Pinot blanc Auslese 1986
1986 ist österreichweit einer der meistgelobten Jahrgänge überhaupt. Den Weinbauern in Mörbisch machte allerdings ein Hagel knapp vor der Ernte in einigen Lagen einen dicken Strich durch die Rechnung. Ein trockener Herbst verhinderte zwar, daß die verletzten Beeren von Fäulnis befallen wurden, aber für die Erzeugung fruchtbetonter trockener Weine waren sie trotzdem nur noch bedingt zu verwenden.

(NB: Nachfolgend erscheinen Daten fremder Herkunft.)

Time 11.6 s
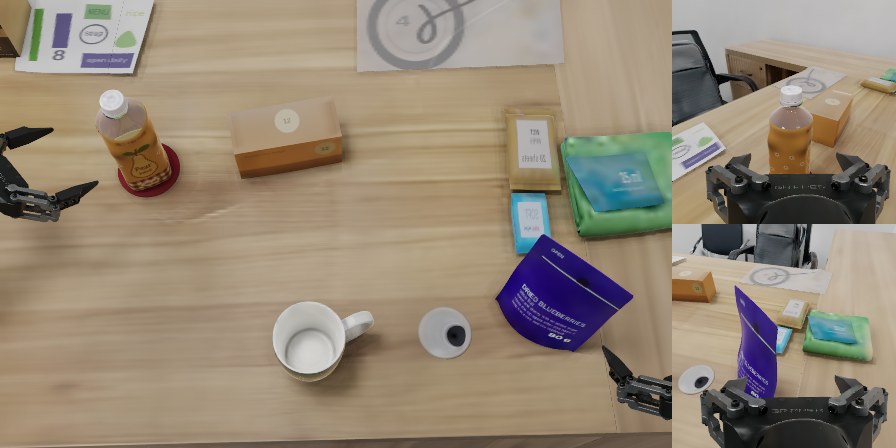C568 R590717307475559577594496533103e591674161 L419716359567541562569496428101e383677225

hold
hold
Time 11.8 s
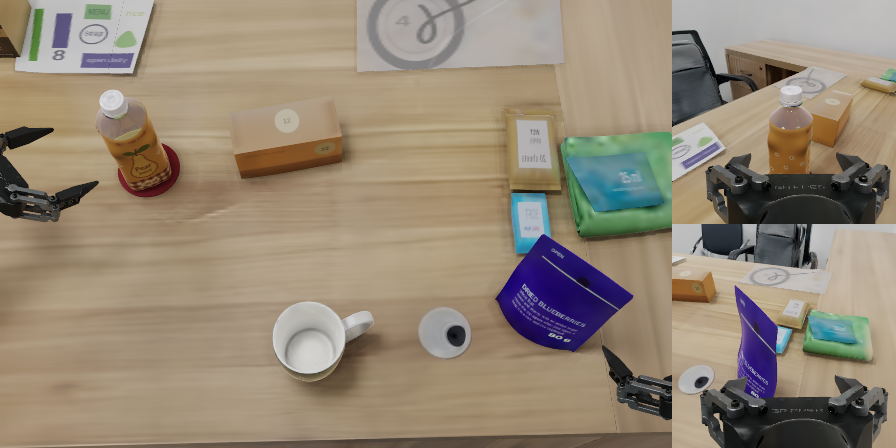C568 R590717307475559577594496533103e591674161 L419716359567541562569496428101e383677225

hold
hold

Dafür schrumpften die betroffenen Beeren ohne Edelfäule ein, und der Zuckergehalt erreichte bald Ausleseniveau. Diese Entstehungsgeschichte macht unsere Pinot Auslese 1986 zu einem Unikat in der Betriebsgeschichte. In seiner Jugend war der Wein für eine Auslese außergewöhnlich fruchtbetont feingliedrig, und auch Mitte der 90er konnte er noch beeindrucken. Heute, nach 20 Jahren, dürfte aber seine beste Zeit schon vorbei sein. Die verkostete Flasche zeigte sich schlank und eher müde, obwohl sie nicht vom Kork beeinträchtigt war (was bei dem Wein selten ist, denn in Sachen Korkgeschmack ist er unser einziges echtes Problemkind).

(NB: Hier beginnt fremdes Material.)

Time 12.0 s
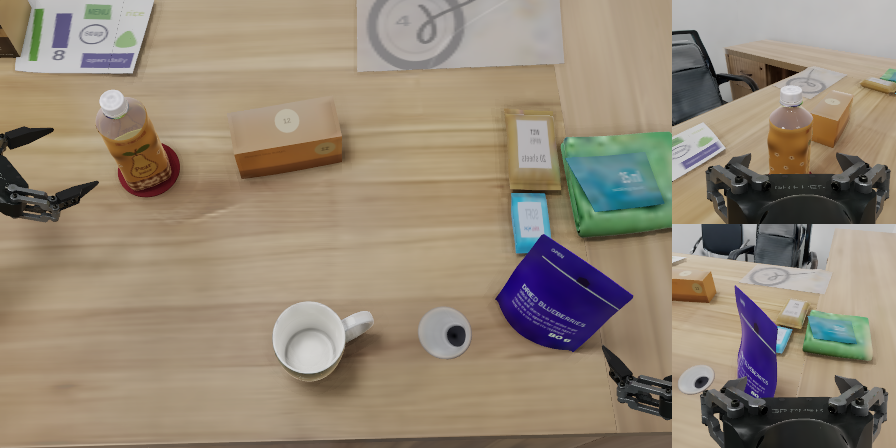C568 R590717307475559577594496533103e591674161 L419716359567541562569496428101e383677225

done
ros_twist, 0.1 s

Welschriesling Trockenbeerenauslese 1981
Dieser bis dato hochgradigste Wein in unserem Betrieb hatte ein Mostgewicht von (eher geschätzten, denn die Skala endet bei 40) 42°KMW. Auch nach eineinhalb Jahren Gärung erreichte er nur einen sehr bescheidenen Alkoholgehalt, den wir nie analysieren ließen, weil er damals noch nicht auf den Etiketten angegeben werden mußte.

Honig, Karamel und eine schier unglaubliche Konzentration prägen diesen Wein, der zwar nicht mehr ganz jung, auf seine Art aber sehr zeitlos wirkt. Natürlich ist es spektakulär, so etwas zu verkosten. Und noch beeindruckender ist das beinahe unbegrenzte Potential solcher Weine. Aber, seien wir ehrlich, wirklich trinken kann bzw. tut man soetwas nicht. Weshalb wir solche Gradationen seither tunlichst vermeiden und „spätestens“ bei Zuckergraden von gut 30°KMW ernten. In diesem Bereich schafft die Hefe meist einen vernünftigen Alkoholgehalt, der die Weine von der Struktur her auch noch wie Wein schmecken läßt.